Subak telah dipelajari oleh Clifford Geertz, sedangkan J. Stephen Lansing telah
menarik perhatian umum tentang pentingnya sistem irigasi tradisional. Ia mempelajari
pura-pura di Bali, terutama yang diperuntukkan bagi pertanian, yang biasa dilupakan
oleh orang asing. Pada tahun 1987 Lansing bekerja sama dengan petani-petani Bali
untuk mengembangkan model komputersistem irigasi Subak. Dengan itu ia
membuktikan keefektifan Subak serta pentingnya sistem ini.Pada
tahun 2012 ini UNESCO, mengakui Subak (Bali Cultur Landscape), sebagai Situs
Warisan Dunia, pada sidang pertama yang berlangsung di Saint Petersburg, Rusia.
1
Dalam Gatra Parhyangan dicerminkan dengan pola pikir pengelolaan air irigasi
yang dilakukan dengan landasan harmoni dan kebersamaan. Karena air dianggap sangat
bernilai dan dihormati serta dianggap sebagai karunia dan ciptaan Tuhan Yang Maha
Esa. Oleh karena itu, subak menyelenggarakan upacar khusus untuk air, yang disebut
dengan upacara mendak toyo(menjemput air) (Wayan Windia, 2006). Subak tak bisa
dilepaskan dari masalah air (irigasi).
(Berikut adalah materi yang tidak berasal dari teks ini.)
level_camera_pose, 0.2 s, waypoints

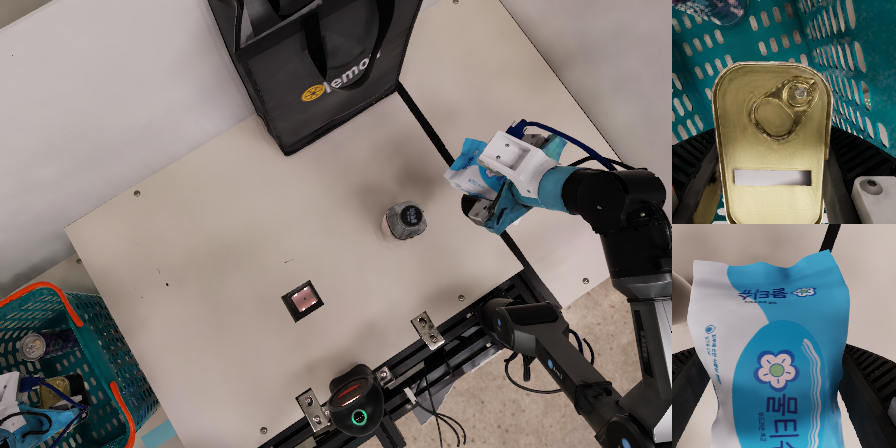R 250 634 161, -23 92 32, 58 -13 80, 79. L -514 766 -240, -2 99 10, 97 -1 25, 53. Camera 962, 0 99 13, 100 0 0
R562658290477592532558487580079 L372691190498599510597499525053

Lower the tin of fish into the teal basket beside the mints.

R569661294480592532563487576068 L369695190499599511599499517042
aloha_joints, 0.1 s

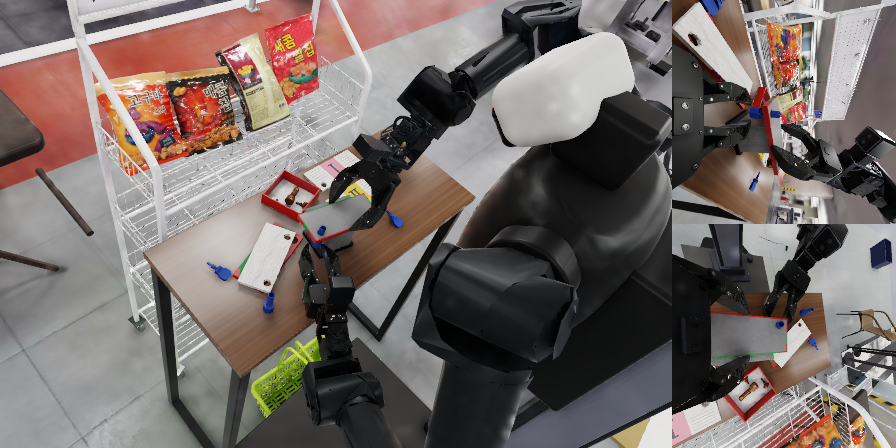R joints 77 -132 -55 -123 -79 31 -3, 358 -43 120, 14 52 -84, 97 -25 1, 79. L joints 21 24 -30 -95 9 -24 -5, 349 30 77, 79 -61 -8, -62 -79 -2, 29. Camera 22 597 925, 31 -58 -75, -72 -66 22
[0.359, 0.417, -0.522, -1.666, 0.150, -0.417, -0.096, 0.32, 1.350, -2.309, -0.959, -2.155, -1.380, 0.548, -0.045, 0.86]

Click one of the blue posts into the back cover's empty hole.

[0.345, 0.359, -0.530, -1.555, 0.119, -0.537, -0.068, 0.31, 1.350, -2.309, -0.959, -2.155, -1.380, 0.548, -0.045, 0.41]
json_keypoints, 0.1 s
Agama Hindu yang sangat menghormati air.
Masyarakat Bali percaya air sebagai wujud Dewa Wisnu yaitu manifestasi Tuhan yang
dipercaya sebagai pemelihara kehidupan di dunia (Kutanegara dan Putra, 1999). Selain
itu Gatra Parhyangan juga terlihat adanya pura sebagai tempat pemujaan Tuhan Yang
Maha Esa dan dianggap sebagai bagian dari mekanisme kontrol terhadap pengelolaan
air irigasi (Pusposutardjo,2000).
Dalam Gatra Palemahan, wujud pelaksanaannya adalah dengan disediakan lahan
khusus untuk Pura pada lokasi yang dianggap penting (Sutawan dkk, 1989). Lahan yang
tersisa pada lokasi bangunan bagi dimanfaatkan untuk bangunan suci Pura Bedugul,
sehingga konflik atas lahan itu dapat dihindari (Puspsutardjo, 2000).Dalam Gatra
Pawongan, wujud pelaksanaannya adalah secara rutin melakukan upacara keagamaan
(Sutawan dkk, 1989)
Organisasi pendidikan, Ilmu pengetahuan, dan Kebudayaan PBB (UNESCO)
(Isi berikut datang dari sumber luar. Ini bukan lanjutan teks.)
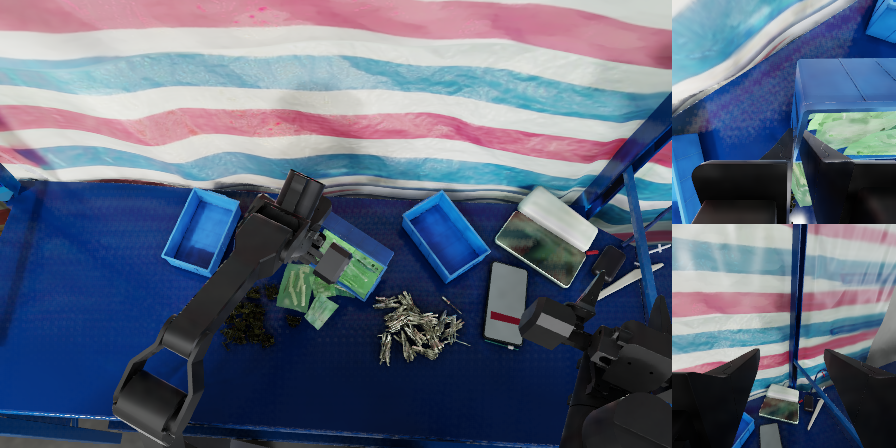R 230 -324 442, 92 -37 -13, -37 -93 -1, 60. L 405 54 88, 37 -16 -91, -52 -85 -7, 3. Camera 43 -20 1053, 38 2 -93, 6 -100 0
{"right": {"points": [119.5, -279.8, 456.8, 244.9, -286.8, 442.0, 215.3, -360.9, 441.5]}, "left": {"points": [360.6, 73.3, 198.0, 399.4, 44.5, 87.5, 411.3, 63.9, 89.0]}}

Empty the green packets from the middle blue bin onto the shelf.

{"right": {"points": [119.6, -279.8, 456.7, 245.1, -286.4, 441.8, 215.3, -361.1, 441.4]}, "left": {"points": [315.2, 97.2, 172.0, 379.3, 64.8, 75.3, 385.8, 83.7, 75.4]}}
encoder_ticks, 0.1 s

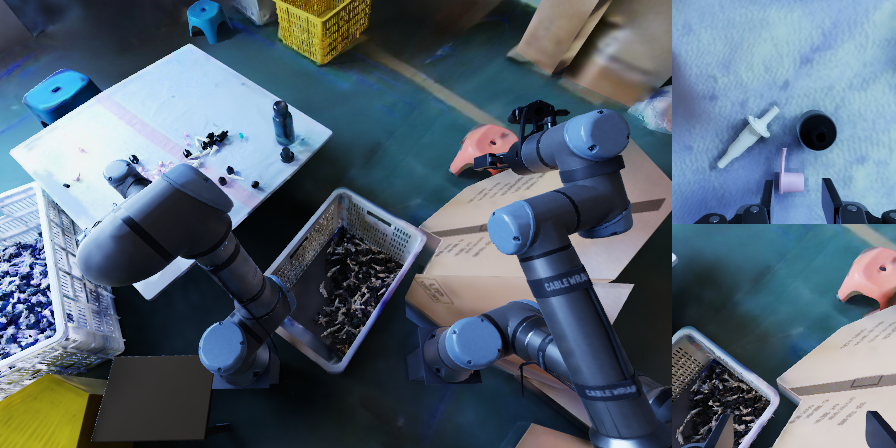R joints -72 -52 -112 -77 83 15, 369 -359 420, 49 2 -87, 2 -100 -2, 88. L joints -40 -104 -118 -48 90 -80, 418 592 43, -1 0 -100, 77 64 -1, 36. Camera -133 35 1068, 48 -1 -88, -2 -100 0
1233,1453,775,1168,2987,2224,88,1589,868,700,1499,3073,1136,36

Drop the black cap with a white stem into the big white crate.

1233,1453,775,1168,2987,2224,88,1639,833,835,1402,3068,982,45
akhirnya mengakui Subak di Bali sebagai Warisan Budaya dunia. Pengakuan tersebut
terwujud setelah perjuangan pemerintah Indonesia selama 12 tahun. Pengusulan untuk
kategori ini bukanlah perkara yang mudah karena diperlukan penelitian mendalam
melalui pendekatan multi disiplin ilmu seperti arkeologi, antropologi, arsitektur
lansekap, geografi, ilmu lingkungan, dan beberapa ilmu terkait lainnya.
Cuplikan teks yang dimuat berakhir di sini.